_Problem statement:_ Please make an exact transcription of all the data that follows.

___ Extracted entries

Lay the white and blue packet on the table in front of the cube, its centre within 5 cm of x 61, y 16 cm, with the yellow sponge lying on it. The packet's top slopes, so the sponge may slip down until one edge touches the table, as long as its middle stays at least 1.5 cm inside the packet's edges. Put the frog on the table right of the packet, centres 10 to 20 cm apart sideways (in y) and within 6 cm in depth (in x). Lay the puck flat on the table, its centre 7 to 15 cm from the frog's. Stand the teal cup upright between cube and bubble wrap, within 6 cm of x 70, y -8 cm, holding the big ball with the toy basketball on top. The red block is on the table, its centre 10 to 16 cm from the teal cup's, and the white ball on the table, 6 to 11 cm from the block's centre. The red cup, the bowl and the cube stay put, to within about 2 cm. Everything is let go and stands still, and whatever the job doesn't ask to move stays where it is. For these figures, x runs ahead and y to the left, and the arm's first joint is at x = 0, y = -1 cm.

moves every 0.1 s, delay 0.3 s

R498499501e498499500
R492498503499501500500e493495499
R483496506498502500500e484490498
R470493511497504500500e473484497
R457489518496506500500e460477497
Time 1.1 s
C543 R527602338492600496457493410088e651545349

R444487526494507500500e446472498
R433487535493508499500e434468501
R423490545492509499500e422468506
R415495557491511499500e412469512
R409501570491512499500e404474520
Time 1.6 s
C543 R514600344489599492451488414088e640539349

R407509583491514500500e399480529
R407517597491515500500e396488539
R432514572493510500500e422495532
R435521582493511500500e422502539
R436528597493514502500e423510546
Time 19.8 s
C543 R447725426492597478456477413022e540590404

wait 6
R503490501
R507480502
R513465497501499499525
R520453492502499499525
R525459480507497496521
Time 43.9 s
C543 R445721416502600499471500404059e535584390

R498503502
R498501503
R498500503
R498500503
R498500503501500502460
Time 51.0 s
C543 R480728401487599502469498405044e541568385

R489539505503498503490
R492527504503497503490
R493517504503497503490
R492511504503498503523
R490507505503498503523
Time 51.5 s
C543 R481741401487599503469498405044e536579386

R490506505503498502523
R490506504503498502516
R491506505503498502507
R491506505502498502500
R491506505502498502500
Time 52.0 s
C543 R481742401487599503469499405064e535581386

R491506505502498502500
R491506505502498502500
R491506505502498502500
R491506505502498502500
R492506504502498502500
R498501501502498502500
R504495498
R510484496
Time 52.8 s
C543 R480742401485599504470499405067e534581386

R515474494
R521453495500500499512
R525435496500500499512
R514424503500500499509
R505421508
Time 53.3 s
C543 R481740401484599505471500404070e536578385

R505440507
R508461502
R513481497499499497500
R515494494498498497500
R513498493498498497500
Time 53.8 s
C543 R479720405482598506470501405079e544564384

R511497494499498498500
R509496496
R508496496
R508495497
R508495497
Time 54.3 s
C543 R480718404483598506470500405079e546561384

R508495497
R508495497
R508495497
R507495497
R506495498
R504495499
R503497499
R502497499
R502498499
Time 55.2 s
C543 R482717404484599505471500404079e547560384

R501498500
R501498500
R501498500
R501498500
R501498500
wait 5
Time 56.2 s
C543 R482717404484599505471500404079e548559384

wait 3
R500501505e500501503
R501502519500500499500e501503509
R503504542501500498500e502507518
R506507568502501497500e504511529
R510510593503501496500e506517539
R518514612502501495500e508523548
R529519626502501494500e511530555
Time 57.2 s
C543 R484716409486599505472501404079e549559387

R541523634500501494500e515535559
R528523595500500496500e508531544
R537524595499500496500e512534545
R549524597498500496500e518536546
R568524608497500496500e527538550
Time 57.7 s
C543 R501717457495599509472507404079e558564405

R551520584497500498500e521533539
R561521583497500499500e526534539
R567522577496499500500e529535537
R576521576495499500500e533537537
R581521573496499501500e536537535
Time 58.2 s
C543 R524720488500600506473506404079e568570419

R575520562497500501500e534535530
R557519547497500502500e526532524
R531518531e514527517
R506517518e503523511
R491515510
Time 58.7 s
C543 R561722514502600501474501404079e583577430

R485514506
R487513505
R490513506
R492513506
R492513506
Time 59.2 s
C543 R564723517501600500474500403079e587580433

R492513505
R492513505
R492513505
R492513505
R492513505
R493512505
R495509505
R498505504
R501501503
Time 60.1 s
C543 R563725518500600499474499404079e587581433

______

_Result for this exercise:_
Lay the white and blue packet on the table in front of the cube, its centre within 5 cm of x 61, y 16 cm, with the yellow sponge lying on it. The packet's top slopes, so the sponge may slip down until one edge touches the table, as long as its middle stays at least 1.5 cm inside the packet's edges. Put the frog on the table right of the packet, centres 10 to 20 cm apart sideways (in y) and within 6 cm in depth (in x). Lay the puck flat on the table, its centre 7 to 15 cm from the frog's. Stand the teal cup upright between cube and bubble wrap, within 6 cm of x 70, y -8 cm, holding the big ball with the toy basketball on top. The red block is on the table, its centre 10 to 16 cm from the teal cup's, and the white ball on the table, 6 to 11 cm from the block's centre. The red cup, the bowl and the cube stay put, to within about 2 cm. Everything is let go and stands still, and whatever the job doesn't ask to move stays where it is. For these figures, x runs ahead and y to the left, and the arm's first joint is at x = 0, y = -1 cm.

moves every 0.1 s, delay 0.3 s

R498499501e498499500
R492498503499501500500e493495499
R483496506498502500500e484490498
R470493511497504500500e473484497
R457489518496506500500e460477497
Time 1.1 s
C543 R527602338492600496457493410088e651545349

R444487526494507500500e446472498
R433487535493508499500e434468501
R423490545492509499500e422468506
R415495557491511499500e412469512
R409501570491512499500e404474520
Time 1.6 s
C543 R514600344489599492451488414088e640539349

R407509583491514500500e399480529
R407517597491515500500e396488539
R432514572493510500500e422495532
R435521582493511500500e422502539
R436528597493514502500e423510546
Time 19.8 s
C543 R447725426492597478456477413022e540590404

wait 6
R503490501
R507480502
R513465497501499499525
R520453492502499499525
R525459480507497496521
Time 43.9 s
C543 R445721416502600499471500404059e535584390

R498503502
R498501503
R498500503
R498500503
R498500503501500502460
Time 51.0 s
C543 R480728401487599502469498405044e541568385

R489539505503498503490
R492527504503497503490
R493517504503497503490
R492511504503498503523
R490507505503498503523
Time 51.5 s
C543 R481741401487599503469498405044e536579386

R490506505503498502523
R490506504503498502516
R491506505503498502507
R491506505502498502500
R491506505502498502500
Time 52.0 s
C543 R481742401487599503469499405064e535581386

R491506505502498502500
R491506505502498502500
R491506505502498502500
R491506505502498502500
R492506504502498502500
R498501501502498502500
R504495498
R510484496
Time 52.8 s
C543 R480742401485599504470499405067e534581386

R515474494
R521453495500500499512
R525435496500500499512
R514424503500500499509
R505421508
Time 53.3 s
C543 R481740401484599505471500404070e536578385

R505440507
R508461502
R513481497499499497500
R515494494498498497500
R513498493498498497500
Time 53.8 s
C543 R479720405482598506470501405079e544564384

R511497494499498498500
R509496496
R508496496
R508495497
R508495497
Time 54.3 s
C543 R480718404483598506470500405079e546561384

R508495497
R508495497
R508495497
R507495497
R506495498
R504495499
R503497499
R502497499
R502498499
Time 55.2 s
C543 R482717404484599505471500404079e547560384

R501498500
R501498500
R501498500
R501498500
R501498500
wait 5
Time 56.2 s
C543 R482717404484599505471500404079e548559384

wait 3
R500501505e500501503
R501502519500500499500e501503509
R503504542501500498500e502507518
R506507568502501497500e504511529
R510510593503501496500e506517539
R518514612502501495500e508523548
R529519626502501494500e511530555
Time 57.2 s
C543 R484716409486599505472501404079e549559387

R541523634500501494500e515535559
R528523595500500496500e508531544
R537524595499500496500e512534545
R549524597498500496500e518536546
R568524608497500496500e527538550
Time 57.7 s
C543 R501717457495599509472507404079e558564405

R551520584497500498500e521533539
R561521583497500499500e526534539
R567522577496499500500e529535537
R576521576495499500500e533537537
R581521573496499501500e536537535
Time 58.2 s
C543 R524720488500600506473506404079e568570419

R575520562497500501500e534535530
R557519547497500502500e526532524
R531518531e514527517
R506517518e503523511
R491515510
Time 58.7 s
C543 R561722514502600501474501404079e583577430

R485514506
R487513505
R490513506
R492513506
R492513506
Time 59.2 s
C543 R564723517501600500474500403079e587580433

R492513505
R492513505
R492513505
R492513505
R492513505
R493512505
R495509505
R498505504
R501501503
Time 60.1 s
C543 R563725518500600499474499404079e587581433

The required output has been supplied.